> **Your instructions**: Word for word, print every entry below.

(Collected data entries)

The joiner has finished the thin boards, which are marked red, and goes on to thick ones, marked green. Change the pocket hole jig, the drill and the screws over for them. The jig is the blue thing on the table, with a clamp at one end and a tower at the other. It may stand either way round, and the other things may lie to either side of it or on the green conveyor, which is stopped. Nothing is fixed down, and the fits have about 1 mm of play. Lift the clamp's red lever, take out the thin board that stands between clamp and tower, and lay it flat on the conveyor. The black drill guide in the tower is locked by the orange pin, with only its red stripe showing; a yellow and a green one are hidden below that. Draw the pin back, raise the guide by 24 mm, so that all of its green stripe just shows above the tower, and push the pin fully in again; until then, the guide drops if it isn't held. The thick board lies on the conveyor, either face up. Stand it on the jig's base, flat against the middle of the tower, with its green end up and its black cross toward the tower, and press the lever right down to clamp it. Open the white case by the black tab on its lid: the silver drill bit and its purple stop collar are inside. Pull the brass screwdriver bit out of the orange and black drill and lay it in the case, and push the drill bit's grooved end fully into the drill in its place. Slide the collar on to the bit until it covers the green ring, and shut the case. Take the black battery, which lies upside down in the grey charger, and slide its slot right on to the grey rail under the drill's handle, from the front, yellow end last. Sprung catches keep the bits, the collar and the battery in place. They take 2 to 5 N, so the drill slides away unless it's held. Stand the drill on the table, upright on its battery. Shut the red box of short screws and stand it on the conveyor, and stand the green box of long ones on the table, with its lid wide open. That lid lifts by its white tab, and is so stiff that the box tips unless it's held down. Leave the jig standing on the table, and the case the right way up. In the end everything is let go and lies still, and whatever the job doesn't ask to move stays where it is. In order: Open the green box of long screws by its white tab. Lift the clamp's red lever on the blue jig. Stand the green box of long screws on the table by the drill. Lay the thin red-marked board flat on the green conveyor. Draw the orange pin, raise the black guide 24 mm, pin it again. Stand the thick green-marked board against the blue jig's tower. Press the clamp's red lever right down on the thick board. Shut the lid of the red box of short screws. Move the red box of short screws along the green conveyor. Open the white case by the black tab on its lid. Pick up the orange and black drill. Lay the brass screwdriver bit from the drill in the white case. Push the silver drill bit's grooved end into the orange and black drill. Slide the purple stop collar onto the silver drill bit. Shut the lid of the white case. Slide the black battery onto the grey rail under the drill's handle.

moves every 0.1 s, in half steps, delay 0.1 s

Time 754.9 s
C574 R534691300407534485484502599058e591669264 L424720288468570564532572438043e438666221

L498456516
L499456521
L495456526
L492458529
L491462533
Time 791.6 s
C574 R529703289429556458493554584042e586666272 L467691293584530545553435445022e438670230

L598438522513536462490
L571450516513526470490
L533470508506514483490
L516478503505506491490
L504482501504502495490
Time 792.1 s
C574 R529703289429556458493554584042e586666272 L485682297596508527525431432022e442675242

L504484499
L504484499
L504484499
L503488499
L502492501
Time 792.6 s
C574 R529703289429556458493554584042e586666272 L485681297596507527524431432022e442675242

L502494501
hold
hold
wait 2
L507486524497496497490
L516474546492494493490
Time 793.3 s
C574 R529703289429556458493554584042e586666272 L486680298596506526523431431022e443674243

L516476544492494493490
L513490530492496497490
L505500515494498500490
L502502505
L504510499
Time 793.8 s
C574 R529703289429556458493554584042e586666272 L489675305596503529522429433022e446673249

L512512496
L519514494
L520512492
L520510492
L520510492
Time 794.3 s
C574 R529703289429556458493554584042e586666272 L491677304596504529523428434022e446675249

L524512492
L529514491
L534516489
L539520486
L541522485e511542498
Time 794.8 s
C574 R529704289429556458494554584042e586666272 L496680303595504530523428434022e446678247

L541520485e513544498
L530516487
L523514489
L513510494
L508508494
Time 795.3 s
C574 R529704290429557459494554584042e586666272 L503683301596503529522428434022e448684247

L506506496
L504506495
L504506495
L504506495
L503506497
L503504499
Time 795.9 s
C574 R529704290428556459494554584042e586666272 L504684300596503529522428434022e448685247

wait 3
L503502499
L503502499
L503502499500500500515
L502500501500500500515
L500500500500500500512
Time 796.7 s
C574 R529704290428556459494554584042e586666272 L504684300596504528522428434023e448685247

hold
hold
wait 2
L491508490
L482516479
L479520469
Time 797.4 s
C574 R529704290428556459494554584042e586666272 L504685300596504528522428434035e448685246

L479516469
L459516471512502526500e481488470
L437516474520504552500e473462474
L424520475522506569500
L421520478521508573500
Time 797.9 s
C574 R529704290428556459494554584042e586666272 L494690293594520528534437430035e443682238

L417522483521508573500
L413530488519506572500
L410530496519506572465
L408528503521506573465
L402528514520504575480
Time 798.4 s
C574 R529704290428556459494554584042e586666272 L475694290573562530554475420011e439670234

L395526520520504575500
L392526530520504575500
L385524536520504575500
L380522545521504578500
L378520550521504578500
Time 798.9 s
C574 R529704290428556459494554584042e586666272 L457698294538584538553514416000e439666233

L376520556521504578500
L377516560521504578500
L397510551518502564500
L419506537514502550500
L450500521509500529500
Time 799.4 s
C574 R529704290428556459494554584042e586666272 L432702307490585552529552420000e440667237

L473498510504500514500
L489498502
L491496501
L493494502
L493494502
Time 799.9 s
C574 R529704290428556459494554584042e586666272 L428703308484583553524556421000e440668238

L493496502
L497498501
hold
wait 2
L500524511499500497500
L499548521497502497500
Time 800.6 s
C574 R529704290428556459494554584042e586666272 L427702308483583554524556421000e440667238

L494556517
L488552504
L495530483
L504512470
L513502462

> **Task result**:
The joiner has finished the thin boards, which are marked red, and goes on to thick ones, marked green. Change the pocket hole jig, the drill and the screws over for them. The jig is the blue thing on the table, with a clamp at one end and a tower at the other. It may stand either way round, and the other things may lie to either side of it or on the green conveyor, which is stopped. Nothing is fixed down, and the fits have about 1 mm of play. Lift the clamp's red lever, take out the thin board that stands between clamp and tower, and lay it flat on the conveyor. The black drill guide in the tower is locked by the orange pin, with only its red stripe showing; a yellow and a green one are hidden below that. Draw the pin back, raise the guide by 24 mm, so that all of its green stripe just shows above the tower, and push the pin fully in again; until then, the guide drops if it isn't held. The thick board lies on the conveyor, either face up. Stand it on the jig's base, flat against the middle of the tower, with its green end up and its black cross toward the tower, and press the lever right down to clamp it. Open the white case by the black tab on its lid: the silver drill bit and its purple stop collar are inside. Pull the brass screwdriver bit out of the orange and black drill and lay it in the case, and push the drill bit's grooved end fully into the drill in its place. Slide the collar on to the bit until it covers the green ring, and shut the case. Take the black battery, which lies upside down in the grey charger, and slide its slot right on to the grey rail under the drill's handle, from the front, yellow end last. Sprung catches keep the bits, the collar and the battery in place. They take 2 to 5 N, so the drill slides away unless it's held. Stand the drill on the table, upright on its battery. Shut the red box of short screws and stand it on the conveyor, and stand the green box of long ones on the table, with its lid wide open. That lid lifts by its white tab, and is so stiff that the box tips unless it's held down. Leave the jig standing on the table, and the case the right way up. In the end everything is let go and lies still, and whatever the job doesn't ask to move stays where it is. In order: Open the green box of long screws by its white tab. Lift the clamp's red lever on the blue jig. Stand the green box of long screws on the table by the drill. Lay the thin red-marked board flat on the green conveyor. Draw the orange pin, raise the black guide 24 mm, pin it again. Stand the thick green-marked board against the blue jig's tower. Press the clamp's red lever right down on the thick board. Shut the lid of the red box of short screws. Move the red box of short screws along the green conveyor. Open the white case by the black tab on its lid. Pick up the orange and black drill. Lay the brass screwdriver bit from the drill in the white case. Push the silver drill bit's grooved end into the orange and black drill. Slide the purple stop collar onto the silver drill bit. Shut the lid of the white case. Slide the black battery onto the grey rail under the drill's handle.

moves every 0.1 s, in half steps, delay 0.1 s

Time 754.9 s
C574 R534691300407534485484502599058e591669264 L424720288468570564532572438043e438666221

L498456516
L499456521
L495456526
L492458529
L491462533
Time 791.6 s
C574 R529703289429556458493554584042e586666272 L467691293584530545553435445022e438670230

L598438522513536462490
L571450516513526470490
L533470508506514483490
L516478503505506491490
L504482501504502495490
Time 792.1 s
C574 R529703289429556458493554584042e586666272 L485682297596508527525431432022e442675242

L504484499
L504484499
L504484499
L503488499
L502492501
Time 792.6 s
C574 R529703289429556458493554584042e586666272 L485681297596507527524431432022e442675242

L502494501
hold
hold
wait 2
L507486524497496497490
L516474546492494493490
Time 793.3 s
C574 R529703289429556458493554584042e586666272 L486680298596506526523431431022e443674243

L516476544492494493490
L513490530492496497490
L505500515494498500490
L502502505
L504510499
Time 793.8 s
C574 R529703289429556458493554584042e586666272 L489675305596503529522429433022e446673249

L512512496
L519514494
L520512492
L520510492
L520510492
Time 794.3 s
C574 R529703289429556458493554584042e586666272 L491677304596504529523428434022e446675249

L524512492
L529514491
L534516489
L539520486
L541522485e511542498
Time 794.8 s
C574 R529704289429556458494554584042e586666272 L496680303595504530523428434022e446678247

L541520485e513544498
L530516487
L523514489
L513510494
L508508494
Time 795.3 s
C574 R529704290429557459494554584042e586666272 L503683301596503529522428434022e448684247

L506506496
L504506495
L504506495
L504506495
L503506497
L503504499
Time 795.9 s
C574 R529704290428556459494554584042e586666272 L504684300596503529522428434022e448685247

wait 3
L503502499
L503502499
L503502499500500500515
L502500501500500500515
L500500500500500500512
Time 796.7 s
C574 R529704290428556459494554584042e586666272 L504684300596504528522428434023e448685247

hold
hold
wait 2
L491508490
L482516479
L479520469
Time 797.4 s
C574 R529704290428556459494554584042e586666272 L504685300596504528522428434035e448685246

L479516469
L459516471512502526500e481488470
L437516474520504552500e473462474
L424520475522506569500
L421520478521508573500
Time 797.9 s
C574 R529704290428556459494554584042e586666272 L494690293594520528534437430035e443682238

L417522483521508573500
L413530488519506572500
L410530496519506572465
L408528503521506573465
L402528514520504575480
Time 798.4 s
C574 R529704290428556459494554584042e586666272 L475694290573562530554475420011e439670234

L395526520520504575500
L392526530520504575500
L385524536520504575500
L380522545521504578500
L378520550521504578500
Time 798.9 s
C574 R529704290428556459494554584042e586666272 L457698294538584538553514416000e439666233

L376520556521504578500
L377516560521504578500
L397510551518502564500
L419506537514502550500
L450500521509500529500
Time 799.4 s
C574 R529704290428556459494554584042e586666272 L432702307490585552529552420000e440667237

L473498510504500514500
L489498502
L491496501
L493494502
L493494502
Time 799.9 s
C574 R529704290428556459494554584042e586666272 L428703308484583553524556421000e440668238

L493496502
L497498501
hold
wait 2
L500524511499500497500
L499548521497502497500
Time 800.6 s
C574 R529704290428556459494554584042e586666272 L427702308483583554524556421000e440667238

L494556517
L488552504
L495530483
L504512470
L513502462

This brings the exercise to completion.